Allison O’Sullivan (Old Sydney Album Facebook Group):

“I used to work at the old Oxford (now Webster’s) in Newtown (Sydney). They were definitely still meant to be using it in the mid 90s, and I know for a fact that the dregs were poured back into the Resch’s keg! There was nothing we could do to stop the publican doing it. Resch’s was slightly darker so it hid the dregs better, and they were the last brewery before they were bought out to use the old ‘spike’ kegs, so very easy to slip the beer back in. Modern kegs won’t allow you to put anything in.”

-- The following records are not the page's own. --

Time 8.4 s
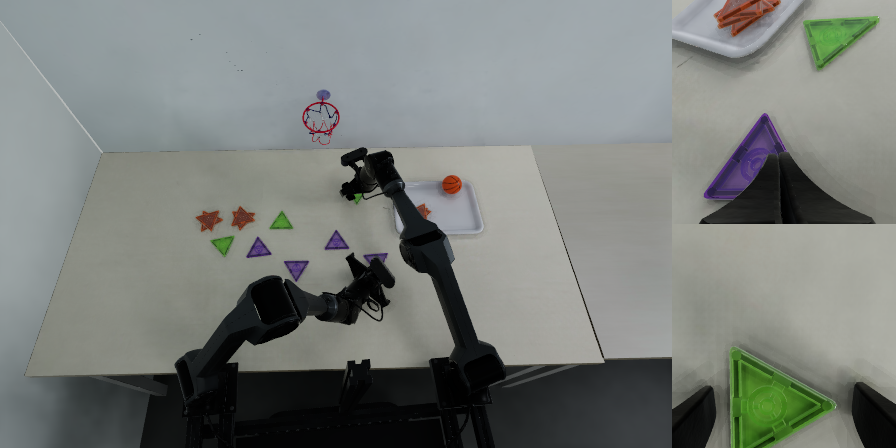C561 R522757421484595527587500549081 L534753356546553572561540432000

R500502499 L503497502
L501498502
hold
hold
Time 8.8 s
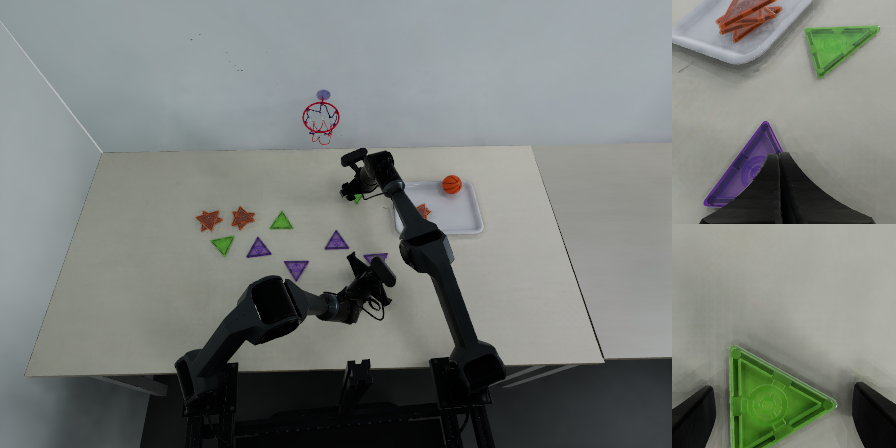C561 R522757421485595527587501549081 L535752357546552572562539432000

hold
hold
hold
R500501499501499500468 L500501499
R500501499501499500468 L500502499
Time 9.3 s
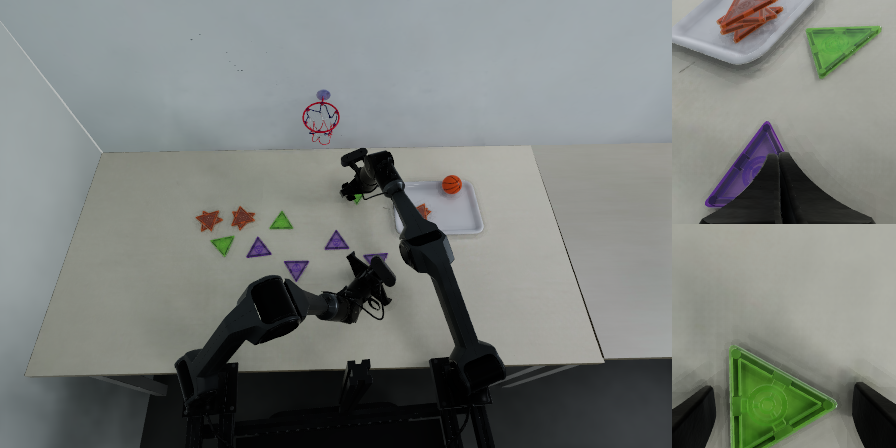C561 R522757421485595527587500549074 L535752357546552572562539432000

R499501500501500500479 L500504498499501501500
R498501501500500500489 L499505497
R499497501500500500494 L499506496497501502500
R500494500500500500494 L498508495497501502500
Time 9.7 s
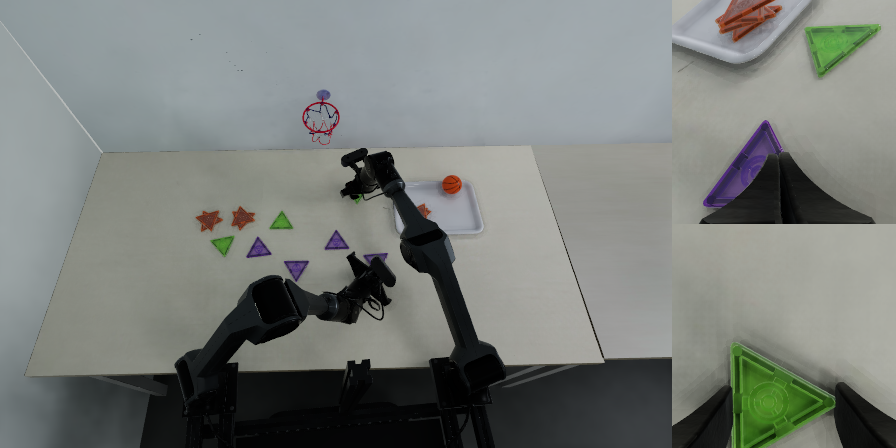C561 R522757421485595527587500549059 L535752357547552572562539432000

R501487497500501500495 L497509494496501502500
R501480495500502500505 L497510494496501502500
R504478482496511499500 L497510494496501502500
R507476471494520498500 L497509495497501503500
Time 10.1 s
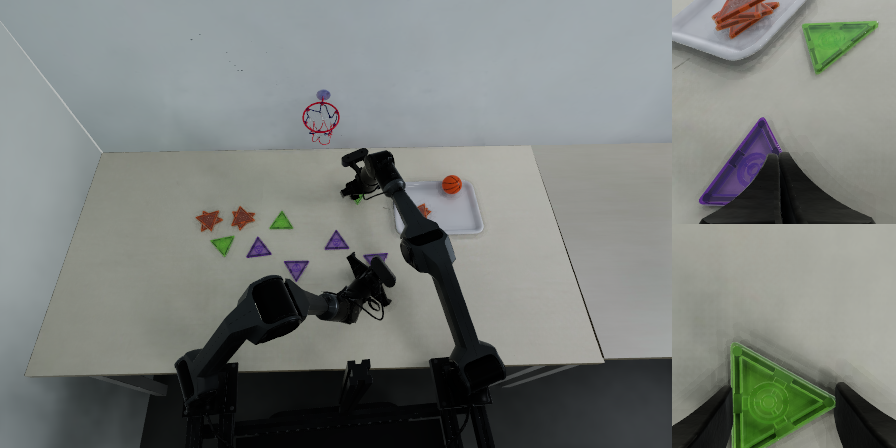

Jason Davis (Vintage and Nostalgic Sydney in Photos):

“I worked in Jamison Hotel, Penrith in the mid 90’s and we made the purple dye up in both bars in bottles with the tablets and water… And licensing cops used to check the drip trays every time they came in…”

Bruce McCarthy (Vintage and Nostalgic Sydney in Photos):

“I worked at the Albion in the seventies. We used condies crystals in the trays. It was a regulation to stop the slops being put back into the kegs. If a health inspector found no dye in the trays the publican was fined – lookout the offending bar staff!”

Andrew Macaulay (Vintage Sydney (Private) Facebook Group):

“Curious. The practice certainly occurred, but like most romantic recollections of other eras the story gets enhanced in the retelling. I was a cellarman for a long time, in very colourful bars, with larger than life publicans, and my understanding is that this practice only ever occurred in the ugliest kinds of bars. As well as the beer becoming sour from exposure to air, the drip trays were collecting from multiple taps for beer ranging from light beer to stouts, and the ullage drains in a large pub would consolidate drips trays from many bars throughout the premises. Consequently, the slops in the ullage keg, even if mixed into a large bank of kegs (allegedly the method) to dilute the taint would have alerted any drinker with a pallette. A well run pub cleaned it’s lines regularly, as even slightly dirty lines tainted beer. Putting slops through the lines, unless you were serving wretchedly drunk patrons, would be a swift way of emptying a bar.”

Less Williams (Old Sydney album):

“They would have a bank of 18 gallon kegs and the last keg would be a 9 gallon; that’s where the slops would go, and run through all the 18s, to the taps.”